Mereka harus tampak seperti keluarga bahagia di mata Keiner. Dan Clara membenci hal itu.
"Dasar tua bangka! Aku berharap kau cepat mati!" gumam Clara saat dia membuka paket kiriman dari Keiner. .
Paket itu berisi gaun dan setelan jas untuk Clara, Harold dan Chade pakai saat pesta pernikahan Keiner nanti.
"Mom..." Chade mendatangi Clara dengan membawa susu kotak pemberian Chloe, bocah itu ingin meminumnya tapi kesulitan saat menusuk lubang sedotan. "Sedotannya tidak mau masuk lubangnya."
"Kau ini mengganggu saja!" Clara merebut kotak susu dari tangan Chade kemudian menusuk sedotan ke lubangnya tapi karena Clara terlalu terburu-buru, kotak susunya malah jatuh ke dalam paket. Alhasil, air susu tumpah mengenai gaun Clara.
"Gaunku....," seru Clara histeris.
Clara langsung melotot tajam pada Chade kemudian dia menampar pipi bocah itu. Tubuh kecilnya limbung dan jatuh ke lantai.
"Huaaa... " Chade hanya bisa menangis sambil memegangi pipinya yang terasa panas bahkan ada darah keluar dari sudut bibir kecilnya.
Harold yang mendengar tangisan Chade, buru-buru mendatangi putra kecilnya.
"Clara, apa yang kau lakukan pada Chade?" Harold membantu Chade bangun dan langsung memeluknya.
"Dia sudah merusak gaunku!" Clara memperlihatkan gaunnya yang terkena air susu.
"Astaga, kau bisa mencucinya bukan?
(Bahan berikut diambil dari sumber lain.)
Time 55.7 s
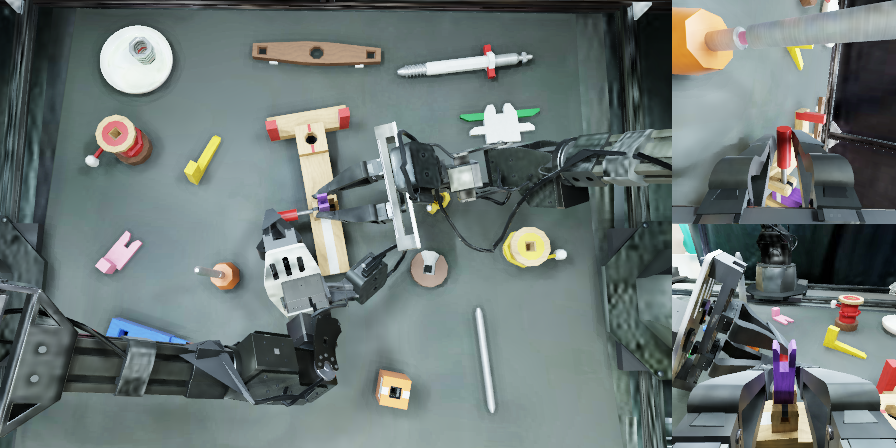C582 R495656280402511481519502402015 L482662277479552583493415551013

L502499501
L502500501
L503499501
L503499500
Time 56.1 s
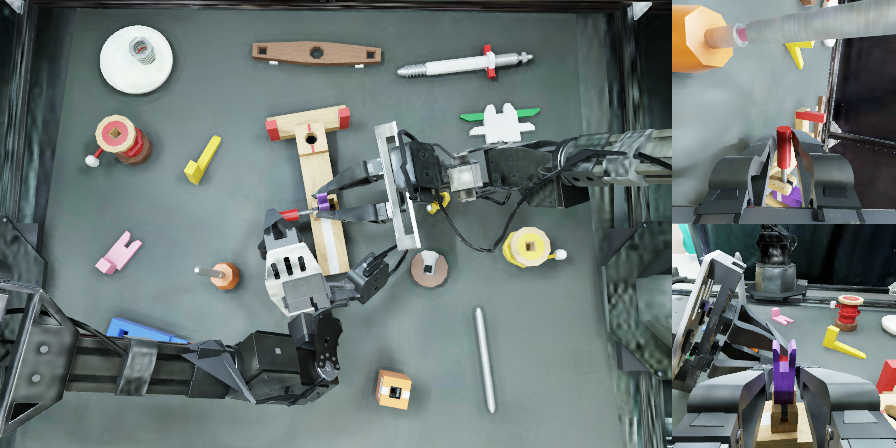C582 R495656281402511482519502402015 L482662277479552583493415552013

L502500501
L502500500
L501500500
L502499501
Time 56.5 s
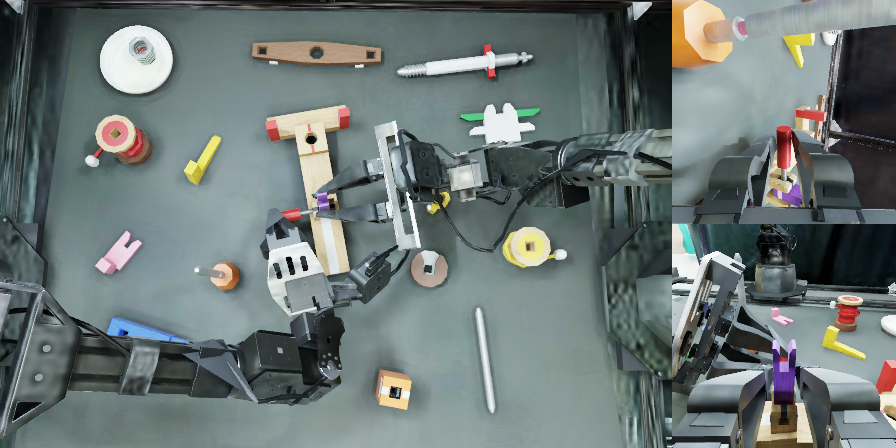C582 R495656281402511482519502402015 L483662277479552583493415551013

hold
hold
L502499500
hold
Kenapa kau malah memukul Chade? Kau sangat keterlaluan!" Harold kemudian membawa Chade pergi.
*****
Hari H pernikahan Keiner dan Juvel, semua anggota keluarga berkumpul di salah satu hotel mewah dan menempati kamar VVIP di hotel tersebut.
Pesta pernikahan akan diadakan di ballroom hotel itu.
Sama dengan Keiner dan Juvel yang tidak bertemu selama beberapa hari ini, Jullian dan Irene juga berpisah karena Gwen yang membawa Irene bersamanya.
Jullian saat ini tengah mondar-mandir bingung caranya bertemu Irene. Sementara dia terus merasa mual, dia ingin bersama Irene seperti biasa.
"Anda sangat imut jadi hanya perlu memakai riasan tipis saja," ucap MUA itu.
Irene hanya mengulum senyumnya karena dia memang jarang menggunakan make up. Selama ini kecantikan Irene memang alami.
"Apa aku boleh ke toilet sebentar? Aku ingin buang air kecil." Irene sudah menahannya sedari tadi.
"Silahkan!"
Irene yang hanya memakai bathrobe keluar dari ruangan yang dipakai untuk merias dan berusaha mencari toilet.
Dan kesempatan itu digunakan Jullian untuk menerkam gadis mungilnya.
"Kena kau!" Jullian langsung mengangkat tubuh Irene.
"Jullian! Kau membuatku kaget!" teriak Irene yang jantungnya langsung berdebar kencang.
"Lepaskan aku! Aku ingin mencari toilet!"
"Di kamarku ada toilet!"
Jullian membawa Irene ke kamarnya, saat sampai buru-buru Irene ke kamar mandi dan menuntaskan hajatnya.
"Akhirnya," gumam Irene merasa lega.
Irene bergegas keluar dari kamar mandi saat selesai, dia ingin kembali ke ruangan rias. Tapi di depan pintu kamar mandi, Jullian sudah menghadangnya.
"Mau kemana?" tanya Jullian.
"Tentu saja kembali ke ruangan rias, aku belum selesai di make up!" jawab Irene yang ingin cepat pergi tapi tubuhnya justru diangkat oleh Jullian.
Jullian membanting tubuh Irene ke atas ranjang kemudian dia membuka bajunya yang mana membuat Irene panik.
"Jullian, apa sekarang waktunya menanam lobak?" tanya Irene takut.